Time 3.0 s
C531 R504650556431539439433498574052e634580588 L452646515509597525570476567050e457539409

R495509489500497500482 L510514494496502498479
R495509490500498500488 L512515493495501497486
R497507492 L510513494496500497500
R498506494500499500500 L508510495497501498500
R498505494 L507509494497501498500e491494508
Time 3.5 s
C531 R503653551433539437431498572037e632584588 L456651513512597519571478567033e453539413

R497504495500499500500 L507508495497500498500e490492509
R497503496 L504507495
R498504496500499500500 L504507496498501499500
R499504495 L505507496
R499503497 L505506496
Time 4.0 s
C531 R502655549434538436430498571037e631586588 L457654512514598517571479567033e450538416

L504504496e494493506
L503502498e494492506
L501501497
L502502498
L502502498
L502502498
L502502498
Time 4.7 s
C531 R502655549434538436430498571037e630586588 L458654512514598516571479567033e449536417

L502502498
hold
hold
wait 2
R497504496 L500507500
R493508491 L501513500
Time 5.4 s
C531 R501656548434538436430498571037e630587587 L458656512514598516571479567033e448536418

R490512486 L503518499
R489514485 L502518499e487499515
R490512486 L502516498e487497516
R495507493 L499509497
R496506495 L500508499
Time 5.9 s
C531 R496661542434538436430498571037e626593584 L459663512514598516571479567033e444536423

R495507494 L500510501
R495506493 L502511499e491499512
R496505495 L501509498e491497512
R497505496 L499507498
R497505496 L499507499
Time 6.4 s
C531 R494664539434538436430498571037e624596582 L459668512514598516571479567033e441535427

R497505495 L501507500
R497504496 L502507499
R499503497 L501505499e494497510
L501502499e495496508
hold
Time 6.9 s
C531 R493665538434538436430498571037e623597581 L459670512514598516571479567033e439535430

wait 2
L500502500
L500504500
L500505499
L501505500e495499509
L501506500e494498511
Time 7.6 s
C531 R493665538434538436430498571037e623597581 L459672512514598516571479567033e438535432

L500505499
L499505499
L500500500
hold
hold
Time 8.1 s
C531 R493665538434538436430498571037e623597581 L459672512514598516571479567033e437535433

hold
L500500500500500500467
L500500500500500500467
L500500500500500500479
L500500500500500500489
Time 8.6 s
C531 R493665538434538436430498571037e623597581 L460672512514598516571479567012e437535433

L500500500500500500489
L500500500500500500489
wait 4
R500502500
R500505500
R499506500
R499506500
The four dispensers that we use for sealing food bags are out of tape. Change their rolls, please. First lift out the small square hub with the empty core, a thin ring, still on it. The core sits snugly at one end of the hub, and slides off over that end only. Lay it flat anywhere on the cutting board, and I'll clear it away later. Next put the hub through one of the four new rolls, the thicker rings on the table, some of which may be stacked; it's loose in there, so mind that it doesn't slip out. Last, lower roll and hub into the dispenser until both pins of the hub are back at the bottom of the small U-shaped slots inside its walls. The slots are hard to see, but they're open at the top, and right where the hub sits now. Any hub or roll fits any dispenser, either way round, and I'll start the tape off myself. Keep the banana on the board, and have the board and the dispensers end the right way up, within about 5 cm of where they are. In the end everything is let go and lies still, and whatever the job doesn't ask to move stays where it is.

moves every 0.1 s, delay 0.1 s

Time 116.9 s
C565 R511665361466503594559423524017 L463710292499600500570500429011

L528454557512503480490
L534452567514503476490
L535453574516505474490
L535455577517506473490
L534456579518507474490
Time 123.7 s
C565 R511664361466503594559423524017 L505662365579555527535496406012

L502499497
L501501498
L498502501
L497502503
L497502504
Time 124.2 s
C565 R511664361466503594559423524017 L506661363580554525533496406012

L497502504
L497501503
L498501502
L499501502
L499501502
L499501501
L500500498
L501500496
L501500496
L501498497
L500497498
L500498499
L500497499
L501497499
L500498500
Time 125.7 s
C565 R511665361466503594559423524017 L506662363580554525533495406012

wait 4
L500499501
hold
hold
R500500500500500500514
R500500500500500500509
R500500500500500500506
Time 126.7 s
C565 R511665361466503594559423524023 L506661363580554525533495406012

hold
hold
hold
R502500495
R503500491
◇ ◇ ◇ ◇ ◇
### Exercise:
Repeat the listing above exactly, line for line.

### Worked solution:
Time 3.0 s
C531 R504650556431539439433498574052e634580588 L452646515509597525570476567050e457539409

R495509489500497500482 L510514494496502498479
R495509490500498500488 L512515493495501497486
R497507492 L510513494496500497500
R498506494500499500500 L508510495497501498500
R498505494 L507509494497501498500e491494508
Time 3.5 s
C531 R503653551433539437431498572037e632584588 L456651513512597519571478567033e453539413

R497504495500499500500 L507508495497500498500e490492509
R497503496 L504507495
R498504496500499500500 L504507496498501499500
R499504495 L505507496
R499503497 L505506496
Time 4.0 s
C531 R502655549434538436430498571037e631586588 L457654512514598517571479567033e450538416

L504504496e494493506
L503502498e494492506
L501501497
L502502498
L502502498
L502502498
L502502498
Time 4.7 s
C531 R502655549434538436430498571037e630586588 L458654512514598516571479567033e449536417

L502502498
hold
hold
wait 2
R497504496 L500507500
R493508491 L501513500
Time 5.4 s
C531 R501656548434538436430498571037e630587587 L458656512514598516571479567033e448536418

R490512486 L503518499
R489514485 L502518499e487499515
R490512486 L502516498e487497516
R495507493 L499509497
R496506495 L500508499
Time 5.9 s
C531 R496661542434538436430498571037e626593584 L459663512514598516571479567033e444536423

R495507494 L500510501
R495506493 L502511499e491499512
R496505495 L501509498e491497512
R497505496 L499507498
R497505496 L499507499
Time 6.4 s
C531 R494664539434538436430498571037e624596582 L459668512514598516571479567033e441535427

R497505495 L501507500
R497504496 L502507499
R499503497 L501505499e494497510
L501502499e495496508
hold
Time 6.9 s
C531 R493665538434538436430498571037e623597581 L459670512514598516571479567033e439535430

wait 2
L500502500
L500504500
L500505499
L501505500e495499509
L501506500e494498511
Time 7.6 s
C531 R493665538434538436430498571037e623597581 L459672512514598516571479567033e438535432

L500505499
L499505499
L500500500
hold
hold
Time 8.1 s
C531 R493665538434538436430498571037e623597581 L459672512514598516571479567033e437535433

hold
L500500500500500500467
L500500500500500500467
L500500500500500500479
L500500500500500500489
Time 8.6 s
C531 R493665538434538436430498571037e623597581 L460672512514598516571479567012e437535433

L500500500500500500489
L500500500500500500489
wait 4
R500502500
R500505500
R499506500
R499506500
The four dispensers that we use for sealing food bags are out of tape. Change their rolls, please. First lift out the small square hub with the empty core, a thin ring, still on it. The core sits snugly at one end of the hub, and slides off over that end only. Lay it flat anywhere on the cutting board, and I'll clear it away later. Next put the hub through one of the four new rolls, the thicker rings on the table, some of which may be stacked; it's loose in there, so mind that it doesn't slip out. Last, lower roll and hub into the dispenser until both pins of the hub are back at the bottom of the small U-shaped slots inside its walls. The slots are hard to see, but they're open at the top, and right where the hub sits now. Any hub or roll fits any dispenser, either way round, and I'll start the tape off myself. Keep the banana on the board, and have the board and the dispensers end the right way up, within about 5 cm of where they are. In the end everything is let go and lies still, and whatever the job doesn't ask to move stays where it is.

moves every 0.1 s, delay 0.1 s

Time 116.9 s
C565 R511665361466503594559423524017 L463710292499600500570500429011

L528454557512503480490
L534452567514503476490
L535453574516505474490
L535455577517506473490
L534456579518507474490
Time 123.7 s
C565 R511664361466503594559423524017 L505662365579555527535496406012

L502499497
L501501498
L498502501
L497502503
L497502504
Time 124.2 s
C565 R511664361466503594559423524017 L506661363580554525533496406012

L497502504
L497501503
L498501502
L499501502
L499501502
L499501501
L500500498
L501500496
L501500496
L501498497
L500497498
L500498499
L500497499
L501497499
L500498500
Time 125.7 s
C565 R511665361466503594559423524017 L506662363580554525533495406012

wait 4
L500499501
hold
hold
R500500500500500500514
R500500500500500500509
R500500500500500500506
Time 126.7 s
C565 R511665361466503594559423524023 L506661363580554525533495406012

hold
hold
hold
R502500495
R503500491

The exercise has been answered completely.